Девочка со стариком как раз выходили из ворот, закусывая на ходу черствым пирогом, которым их наградили повара, и Король их успел догнать.

— Что это за песенку ты пела? — спросил Король у девочки.

— Это старинная песня, братец, — ответил старик. — Мы слышали ее далеко отсюда, за горами, на берегу моря. Там ее поют странствующие певцы. Многим она правится.

В это время на улице раздались крики и топот множества копыт — по городу проезжала Королева в своей золотой карете, запряженной шестеркой черных коней. Колеса у кареты были громадные, в два человеческих роста, и золотой кузов плавно покачивался, подвешенный на широких ремнях, а внутри покачивалась Королева, чисто по-королевски щурясь на толпу, которая, размахивая шапками, бежала следом за каретой, бросая под колеса букеты и испуская ликующие крики.

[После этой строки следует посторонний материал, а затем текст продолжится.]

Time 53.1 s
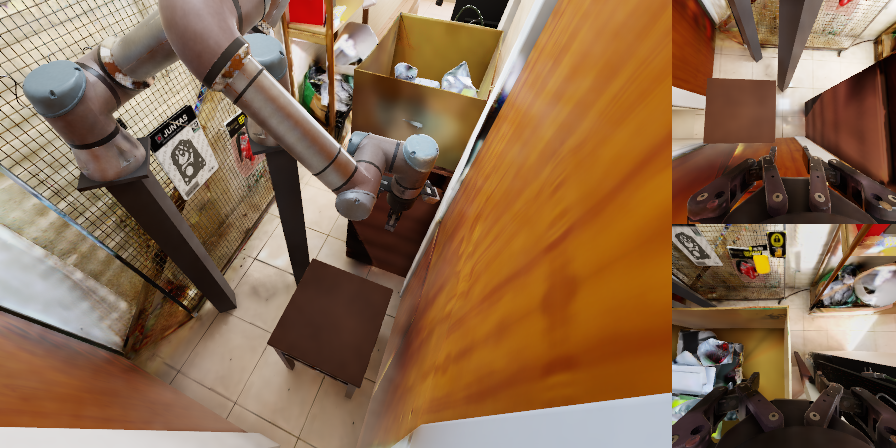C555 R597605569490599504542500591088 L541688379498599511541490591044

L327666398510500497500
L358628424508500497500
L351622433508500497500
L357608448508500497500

Глядя на все это, у Короля отлегло от сердца.

— Нет, это просто глупая песенка, то, что пела девочка во дворе! Вот до чего любит свою Королеву мой добрый народ!

И как только уехала золотая карета, он стал расспрашивать, кто такие эти славные люди, которые так горячо, так дружно приветствовали проезжавшую Королеву.

— Кто? Вот эти? — ответили ему, — Да что ты, не знаешь, что ли? Это же королевские ликовальщики!

— Ах, вот оно что… — удивился Король и спросил у других: — А кто вы такие, добрые люди?

— Ты что, не видишь? Мы королевские букетчики! Разве сам-то не видишь? Чего глаза вылупил? Нам выдают букеты, и мы осыпаем ими карету при проезде Королевы… Ну, ясное дело, не сразу, сперва нужно как следует помахать ими в воздухе!

— А что вы делаете при проезде… Короля? — заикаясь спросил Король.

— Ну, при проезде Короля мы только помахиваем букетиками, а потом сдаем их обратно королевскому эконому, а то и цветов не напасешься.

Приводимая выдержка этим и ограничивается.